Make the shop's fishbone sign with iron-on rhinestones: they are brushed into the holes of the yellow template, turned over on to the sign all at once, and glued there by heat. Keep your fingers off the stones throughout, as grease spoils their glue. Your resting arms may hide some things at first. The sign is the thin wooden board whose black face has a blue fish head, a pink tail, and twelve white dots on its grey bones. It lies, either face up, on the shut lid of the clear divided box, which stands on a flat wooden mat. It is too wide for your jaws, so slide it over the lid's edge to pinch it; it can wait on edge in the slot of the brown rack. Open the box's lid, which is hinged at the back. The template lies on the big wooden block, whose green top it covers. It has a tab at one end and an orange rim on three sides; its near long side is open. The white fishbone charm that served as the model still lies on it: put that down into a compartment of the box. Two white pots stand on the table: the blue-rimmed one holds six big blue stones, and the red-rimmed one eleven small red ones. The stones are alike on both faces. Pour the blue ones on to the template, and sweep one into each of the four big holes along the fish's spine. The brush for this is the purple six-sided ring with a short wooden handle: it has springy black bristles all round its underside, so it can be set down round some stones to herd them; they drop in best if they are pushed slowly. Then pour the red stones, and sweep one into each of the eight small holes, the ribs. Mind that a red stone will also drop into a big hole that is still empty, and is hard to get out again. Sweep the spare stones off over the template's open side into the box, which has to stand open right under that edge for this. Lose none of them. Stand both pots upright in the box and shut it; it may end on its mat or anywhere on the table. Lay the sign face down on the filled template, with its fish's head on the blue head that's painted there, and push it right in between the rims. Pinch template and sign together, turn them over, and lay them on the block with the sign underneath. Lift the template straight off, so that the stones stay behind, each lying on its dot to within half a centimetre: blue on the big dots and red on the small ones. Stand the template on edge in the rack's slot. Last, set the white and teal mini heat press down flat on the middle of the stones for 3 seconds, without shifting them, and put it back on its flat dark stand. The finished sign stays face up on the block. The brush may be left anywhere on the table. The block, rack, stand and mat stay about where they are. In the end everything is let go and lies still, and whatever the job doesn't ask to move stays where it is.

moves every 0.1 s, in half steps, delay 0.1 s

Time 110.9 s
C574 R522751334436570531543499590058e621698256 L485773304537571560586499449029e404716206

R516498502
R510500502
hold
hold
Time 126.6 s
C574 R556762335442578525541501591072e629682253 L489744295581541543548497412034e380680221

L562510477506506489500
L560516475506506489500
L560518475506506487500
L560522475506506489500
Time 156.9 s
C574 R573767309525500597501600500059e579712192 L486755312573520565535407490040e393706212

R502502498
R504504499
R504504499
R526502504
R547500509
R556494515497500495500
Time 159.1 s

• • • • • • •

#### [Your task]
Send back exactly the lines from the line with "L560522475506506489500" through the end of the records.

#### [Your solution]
L560522475506506489500
Time 156.9 s
C574 R573767309525500597501600500059e579712192 L486755312573520565535407490040e393706212

R502502498
R504504499
R504504499
R526502504
R547500509
R556494515497500495500
Time 159.1 s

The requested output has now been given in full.